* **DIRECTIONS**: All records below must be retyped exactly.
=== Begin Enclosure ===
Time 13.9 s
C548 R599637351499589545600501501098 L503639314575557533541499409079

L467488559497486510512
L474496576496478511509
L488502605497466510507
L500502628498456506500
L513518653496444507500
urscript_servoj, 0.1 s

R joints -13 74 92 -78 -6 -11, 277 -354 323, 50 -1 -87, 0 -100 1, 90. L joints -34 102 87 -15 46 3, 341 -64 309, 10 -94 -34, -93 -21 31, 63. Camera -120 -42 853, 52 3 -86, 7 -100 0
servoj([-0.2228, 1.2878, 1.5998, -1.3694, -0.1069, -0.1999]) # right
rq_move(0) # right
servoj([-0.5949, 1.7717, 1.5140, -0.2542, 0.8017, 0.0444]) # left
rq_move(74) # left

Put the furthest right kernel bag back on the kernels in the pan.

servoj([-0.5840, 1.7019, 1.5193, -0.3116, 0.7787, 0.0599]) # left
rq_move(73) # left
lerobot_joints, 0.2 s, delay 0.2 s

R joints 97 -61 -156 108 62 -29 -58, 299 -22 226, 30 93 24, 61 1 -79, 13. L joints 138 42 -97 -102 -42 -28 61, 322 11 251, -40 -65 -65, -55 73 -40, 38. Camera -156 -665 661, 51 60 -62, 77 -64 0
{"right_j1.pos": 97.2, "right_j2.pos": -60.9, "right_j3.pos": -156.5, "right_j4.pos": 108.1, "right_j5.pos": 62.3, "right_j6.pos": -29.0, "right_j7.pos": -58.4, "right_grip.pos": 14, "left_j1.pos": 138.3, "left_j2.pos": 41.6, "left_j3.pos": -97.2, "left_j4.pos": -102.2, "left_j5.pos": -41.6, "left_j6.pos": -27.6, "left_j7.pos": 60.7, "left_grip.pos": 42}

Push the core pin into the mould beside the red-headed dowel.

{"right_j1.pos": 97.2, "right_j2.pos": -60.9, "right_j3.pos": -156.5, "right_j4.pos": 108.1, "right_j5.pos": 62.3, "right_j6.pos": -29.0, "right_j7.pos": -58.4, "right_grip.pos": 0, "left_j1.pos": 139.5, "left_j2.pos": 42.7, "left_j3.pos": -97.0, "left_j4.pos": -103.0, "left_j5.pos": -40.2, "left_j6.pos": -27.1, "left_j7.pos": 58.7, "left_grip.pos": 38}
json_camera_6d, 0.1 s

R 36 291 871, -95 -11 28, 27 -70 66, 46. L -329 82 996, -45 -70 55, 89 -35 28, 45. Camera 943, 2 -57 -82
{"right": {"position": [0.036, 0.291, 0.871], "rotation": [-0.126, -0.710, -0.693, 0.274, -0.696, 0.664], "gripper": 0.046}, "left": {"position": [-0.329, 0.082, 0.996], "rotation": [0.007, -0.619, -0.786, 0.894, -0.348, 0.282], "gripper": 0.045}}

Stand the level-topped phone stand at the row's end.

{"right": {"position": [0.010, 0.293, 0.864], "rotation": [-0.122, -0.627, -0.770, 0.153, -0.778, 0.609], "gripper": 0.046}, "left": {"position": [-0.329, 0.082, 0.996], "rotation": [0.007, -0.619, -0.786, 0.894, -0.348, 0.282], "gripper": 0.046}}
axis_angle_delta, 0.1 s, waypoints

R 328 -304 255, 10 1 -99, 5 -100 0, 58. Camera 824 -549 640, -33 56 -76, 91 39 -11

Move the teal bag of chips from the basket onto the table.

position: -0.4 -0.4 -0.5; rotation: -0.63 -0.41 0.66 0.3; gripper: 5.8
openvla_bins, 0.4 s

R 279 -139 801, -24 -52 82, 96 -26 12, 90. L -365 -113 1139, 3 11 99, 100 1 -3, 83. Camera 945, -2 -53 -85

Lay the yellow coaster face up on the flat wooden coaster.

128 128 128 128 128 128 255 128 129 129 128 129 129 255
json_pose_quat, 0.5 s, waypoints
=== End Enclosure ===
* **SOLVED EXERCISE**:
Time 13.9 s
C548 R599637351499589545600501501098 L503639314575557533541499409079

L467488559497486510512
L474496576496478511509
L488502605497466510507
L500502628498456506500
L513518653496444507500
urscript_servoj, 0.1 s

R joints -13 74 92 -78 -6 -11, 277 -354 323, 50 -1 -87, 0 -100 1, 90. L joints -34 102 87 -15 46 3, 341 -64 309, 10 -94 -34, -93 -21 31, 63. Camera -120 -42 853, 52 3 -86, 7 -100 0
servoj([-0.2228, 1.2878, 1.5998, -1.3694, -0.1069, -0.1999]) # right
rq_move(0) # right
servoj([-0.5949, 1.7717, 1.5140, -0.2542, 0.8017, 0.0444]) # left
rq_move(74) # left

Put the furthest right kernel bag back on the kernels in the pan.

servoj([-0.5840, 1.7019, 1.5193, -0.3116, 0.7787, 0.0599]) # left
rq_move(73) # left
lerobot_joints, 0.2 s, delay 0.2 s

R joints 97 -61 -156 108 62 -29 -58, 299 -22 226, 30 93 24, 61 1 -79, 13. L joints 138 42 -97 -102 -42 -28 61, 322 11 251, -40 -65 -65, -55 73 -40, 38. Camera -156 -665 661, 51 60 -62, 77 -64 0
{"right_j1.pos": 97.2, "right_j2.pos": -60.9, "right_j3.pos": -156.5, "right_j4.pos": 108.1, "right_j5.pos": 62.3, "right_j6.pos": -29.0, "right_j7.pos": -58.4, "right_grip.pos": 14, "left_j1.pos": 138.3, "left_j2.pos": 41.6, "left_j3.pos": -97.2, "left_j4.pos": -102.2, "left_j5.pos": -41.6, "left_j6.pos": -27.6, "left_j7.pos": 60.7, "left_grip.pos": 42}

Push the core pin into the mould beside the red-headed dowel.

{"right_j1.pos": 97.2, "right_j2.pos": -60.9, "right_j3.pos": -156.5, "right_j4.pos": 108.1, "right_j5.pos": 62.3, "right_j6.pos": -29.0, "right_j7.pos": -58.4, "right_grip.pos": 0, "left_j1.pos": 139.5, "left_j2.pos": 42.7, "left_j3.pos": -97.0, "left_j4.pos": -103.0, "left_j5.pos": -40.2, "left_j6.pos": -27.1, "left_j7.pos": 58.7, "left_grip.pos": 38}
json_camera_6d, 0.1 s

R 36 291 871, -95 -11 28, 27 -70 66, 46. L -329 82 996, -45 -70 55, 89 -35 28, 45. Camera 943, 2 -57 -82
{"right": {"position": [0.036, 0.291, 0.871], "rotation": [-0.126, -0.710, -0.693, 0.274, -0.696, 0.664], "gripper": 0.046}, "left": {"position": [-0.329, 0.082, 0.996], "rotation": [0.007, -0.619, -0.786, 0.894, -0.348, 0.282], "gripper": 0.045}}

Stand the level-topped phone stand at the row's end.

{"right": {"position": [0.010, 0.293, 0.864], "rotation": [-0.122, -0.627, -0.770, 0.153, -0.778, 0.609], "gripper": 0.046}, "left": {"position": [-0.329, 0.082, 0.996], "rotation": [0.007, -0.619, -0.786, 0.894, -0.348, 0.282], "gripper": 0.046}}
axis_angle_delta, 0.1 s, waypoints

R 328 -304 255, 10 1 -99, 5 -100 0, 58. Camera 824 -549 640, -33 56 -76, 91 39 -11

Move the teal bag of chips from the basket onto the table.

position: -0.4 -0.4 -0.5; rotation: -0.63 -0.41 0.66 0.3; gripper: 5.8
openvla_bins, 0.4 s

R 279 -139 801, -24 -52 82, 96 -26 12, 90. L -365 -113 1139, 3 11 99, 100 1 -3, 83. Camera 945, -2 -53 -85

Lay the yellow coaster face up on the flat wooden coaster.

128 128 128 128 128 128 255 128 129 129 128 129 129 255
json_pose_quat, 0.5 s, waypoints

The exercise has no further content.